The attributes of one of San Antonio’s best-kept secrets are now being highlighted in a new high-tech app. That secret is Brackenridge Park’s Japanese Tea Garden, just outside the zoo.

The Japanese Tea Garden doesn’t get the tourist “love” that the River Walk and The Alamo do, but its incredible 11 acres are filled with arcing stone bridges, Japanese koi ponds and even a waterfall. Now, all of that is detailed and in your phone by way of a new app.

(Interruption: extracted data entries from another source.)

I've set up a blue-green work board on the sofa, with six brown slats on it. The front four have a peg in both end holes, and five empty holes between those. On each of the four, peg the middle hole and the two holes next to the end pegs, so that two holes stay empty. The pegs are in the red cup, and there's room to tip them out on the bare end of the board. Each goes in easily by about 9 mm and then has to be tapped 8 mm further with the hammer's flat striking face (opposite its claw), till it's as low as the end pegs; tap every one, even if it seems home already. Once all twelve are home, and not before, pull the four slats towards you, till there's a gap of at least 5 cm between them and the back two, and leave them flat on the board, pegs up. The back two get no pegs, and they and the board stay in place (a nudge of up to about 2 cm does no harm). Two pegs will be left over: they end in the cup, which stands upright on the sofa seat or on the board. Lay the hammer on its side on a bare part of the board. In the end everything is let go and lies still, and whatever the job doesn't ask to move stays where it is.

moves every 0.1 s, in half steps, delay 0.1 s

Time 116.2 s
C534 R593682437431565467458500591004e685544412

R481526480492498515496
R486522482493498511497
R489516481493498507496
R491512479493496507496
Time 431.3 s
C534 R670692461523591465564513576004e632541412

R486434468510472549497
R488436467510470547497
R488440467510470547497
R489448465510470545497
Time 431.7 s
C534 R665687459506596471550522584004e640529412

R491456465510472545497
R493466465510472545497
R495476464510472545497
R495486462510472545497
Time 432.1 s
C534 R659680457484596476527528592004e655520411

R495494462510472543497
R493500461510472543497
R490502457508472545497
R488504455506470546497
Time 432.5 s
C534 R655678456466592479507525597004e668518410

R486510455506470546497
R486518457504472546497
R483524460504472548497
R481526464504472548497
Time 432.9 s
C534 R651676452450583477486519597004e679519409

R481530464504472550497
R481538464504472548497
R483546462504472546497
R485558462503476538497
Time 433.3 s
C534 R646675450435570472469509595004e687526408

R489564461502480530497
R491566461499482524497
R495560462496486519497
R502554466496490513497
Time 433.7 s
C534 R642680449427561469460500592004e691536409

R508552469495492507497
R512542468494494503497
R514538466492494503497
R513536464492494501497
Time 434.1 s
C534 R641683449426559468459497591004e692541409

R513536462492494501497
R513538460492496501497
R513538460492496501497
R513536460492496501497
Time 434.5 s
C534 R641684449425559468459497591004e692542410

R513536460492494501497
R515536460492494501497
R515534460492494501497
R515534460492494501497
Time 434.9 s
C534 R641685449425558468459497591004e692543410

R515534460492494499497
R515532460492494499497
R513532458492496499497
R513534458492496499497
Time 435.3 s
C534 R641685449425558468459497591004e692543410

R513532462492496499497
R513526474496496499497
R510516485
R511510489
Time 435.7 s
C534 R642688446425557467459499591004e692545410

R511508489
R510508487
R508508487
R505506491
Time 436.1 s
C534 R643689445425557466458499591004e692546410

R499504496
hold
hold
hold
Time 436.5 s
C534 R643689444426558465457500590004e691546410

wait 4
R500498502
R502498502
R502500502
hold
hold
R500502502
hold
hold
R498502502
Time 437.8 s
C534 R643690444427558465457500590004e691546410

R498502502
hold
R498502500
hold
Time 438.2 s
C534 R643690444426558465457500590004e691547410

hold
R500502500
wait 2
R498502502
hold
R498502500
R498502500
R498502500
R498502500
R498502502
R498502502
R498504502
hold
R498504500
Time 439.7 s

“It is lovingly referred to as our COVID project, something that our team worked on over the last 18 months, and it's one of the first in the nation to have an interactive augmented reality component,” The San Antonio Parks Foundation's Libby Day said.

Several of the Tea Garden’s most interesting attributes have been captured in an augmented reality context, and then you take over on your phone.

“There's a koi fish augmented reality component where you can actually color your own koi fish in. And then when you swipe up, it releases it into the pond,” Day said.

Japanese Tea Garden app signage
The San Antonio Parks Foundation
Japanese Tea Garden app signage

The app is geared for both young and old visitors, with historical educational components. A family member with roots deep in the garden oversaw its historic attributes.

“The daughter of one of the family members who lived at the garden and helped operate the restaurant there in the 1920s and ‘30s was able to be a part of the app development process and help go over the history and make sure that the family history there had integrity,” she said.
Day said the interactive aspect of the app is best experienced there at the garden.

“When you walk around the garden, there are signs and they're placed at locations that are points of interest in the garden,” she said. “So the Dragon Bridge, koi pond, the pavilion and then the Torii gate at the entrance.”

QR Codes there trigger stories and pictures about the Japanese Tea Garden on your phone. The app itself, like entrance into the garden, is free.